Mobil Oil Corp. v. Commissioner of Taxes, 445 U.S. 425 (1980)

Mobil Oil Corp. v. Commissioner of Taxes of Vermont


No. 78-1201


Argued November 7, 1979
Decided March 19, 1980
445 U.S. 425

APPEAL FROM THE SUPREME COURT OF VERMONT

Syllabus

Appellant is a corporation organized under the laws of New York, where it has its principal place of business and its "commercial domicile." It does business in many States, including Vermont, where it engages in the wholesale and retail marketing of petroleum products. Vermont imposed a corporate income tax, calculated by means of an apportionment formula, upon "foreign source" dividend income received by appellant from its subsidiaries and affiliates doing business abroad. Appellant challenged the tax on the grounds, inter alia, that it violated the Due Process Clause of the Fourteenth Amendment and the Commerce Clause, but the tax ultimately was upheld by the Vermont Supreme Court.

Held:

1. The tax does not violate the Due Process Clause. There is a sufficient "nexus" between Vermont and appellant to justify the tax, and neither the "foreign source" of the income in question nor the fact that it was received in the form of dividends from subsidiaries and affiliates precludes its taxability. Appellant failed to establish that its subsidiaries and affiliates engage in business activities unrelated to its sale of petroleum products in Vermont, and accordingly it has failed to sustain its burden of proving that its "foreign source" dividends are exempt, as a matter of due process, from fairly apportioned income taxation by Vermont. Pp. 436-442.

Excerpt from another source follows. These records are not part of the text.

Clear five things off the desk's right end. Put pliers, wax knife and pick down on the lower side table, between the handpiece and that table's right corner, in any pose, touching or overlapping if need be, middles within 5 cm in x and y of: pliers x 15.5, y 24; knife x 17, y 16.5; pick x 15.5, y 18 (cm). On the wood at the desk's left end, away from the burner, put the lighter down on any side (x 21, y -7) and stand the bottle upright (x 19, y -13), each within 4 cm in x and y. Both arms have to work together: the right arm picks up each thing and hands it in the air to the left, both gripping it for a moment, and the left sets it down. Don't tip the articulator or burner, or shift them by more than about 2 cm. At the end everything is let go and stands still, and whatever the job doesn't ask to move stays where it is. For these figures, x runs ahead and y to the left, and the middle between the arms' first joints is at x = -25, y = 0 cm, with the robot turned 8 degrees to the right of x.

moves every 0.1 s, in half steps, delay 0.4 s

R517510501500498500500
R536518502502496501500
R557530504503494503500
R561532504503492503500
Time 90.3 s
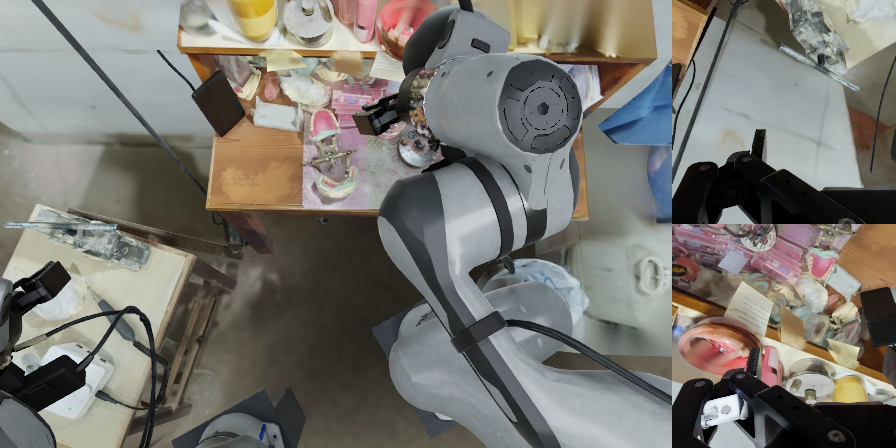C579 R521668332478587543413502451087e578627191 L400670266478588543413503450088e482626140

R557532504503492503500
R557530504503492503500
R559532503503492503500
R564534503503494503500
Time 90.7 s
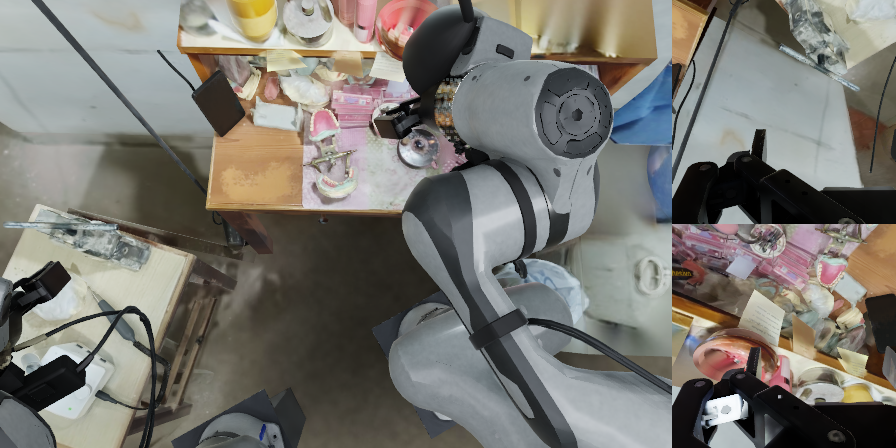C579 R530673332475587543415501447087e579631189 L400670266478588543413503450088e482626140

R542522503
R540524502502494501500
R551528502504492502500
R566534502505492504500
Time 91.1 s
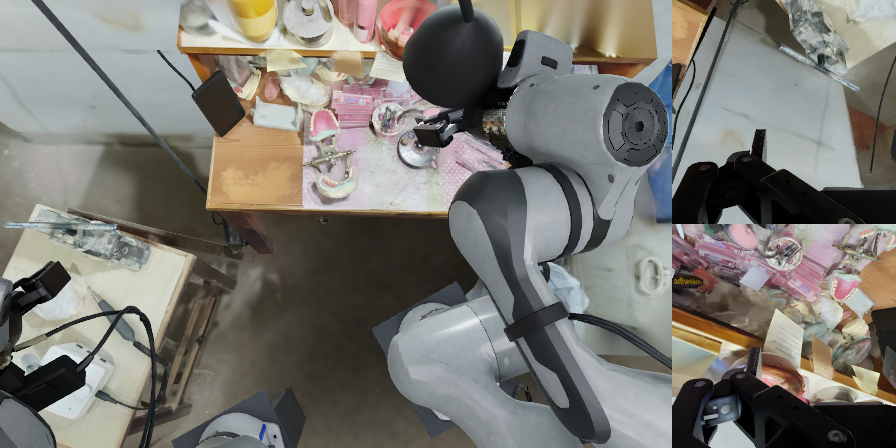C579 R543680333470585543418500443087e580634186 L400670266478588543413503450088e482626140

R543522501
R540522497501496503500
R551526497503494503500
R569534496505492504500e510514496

2. Nor does the tax violate the Commerce Clause. Pp. 442-449.

(a) The tax does not impose a burden on interstate commerce by virtue of its effect relative to appellant’s income tax liability in other States. Assuming that New York, the State of "commercial domicile," has the authority to impose some tax on appellant’s dividend income, there is no reason why that power should be exclusive when the dividends reflect income from a unitary business, part of which is conducted in other States. The income bears relation to benefits and privileges conferred by several States, and, in these circumstances, apportionment, rather than allocation, is ordinarily the accepted method of taxation. Vermont’s interest in taxing a proportionate share of appellant’s dividend income thus is not overridden by any interest of the State of "commercial domicile." Pp. 443-446.

(b) Nor does the tax impose a burden on foreign commerce. Appellant’s argument that the risk of multiple taxation abroad requires allocation of "foreign source" income to a single situs at home, is without merit in the present context. That argument attempts to focus attention on the effect of foreign taxation when the effect of domestic taxation is the only real issue; its logic is not limited to dividend income, but would apply to any income arguably earned from foreign commerce, so that acceptance of the argument would make it difficult for state taxing authorities to determine whether income does or does not have a foreign source; the argument underestimates this Court’s power to correct discriminatory taxation of foreign commerce that results from multiple state taxation; and its acceptance would not guarantee a lesser domestic tax burden on dividend income from foreign sources. Japan Line, Ltd. v. County of Los Angeles, 441 U.S. 434, which concerned property taxation of instrumentalities of foreign commerce, does not provide an analogy for this case. Pp. 446-449.

136 Vt. 545, 394 A.2d 1147, affirmed.

BLACKMUN, J., delivered the opinion of the Court, in which BURGER, C.J., and BRENNAN, WHITE, POWELL, and REHNQUIST, JJ., joined. STEVENS, J., filed a dissenting opinion, post, p. 449. STEWART and MARSHALL, JJ., took no part in the consideration or decision of the case.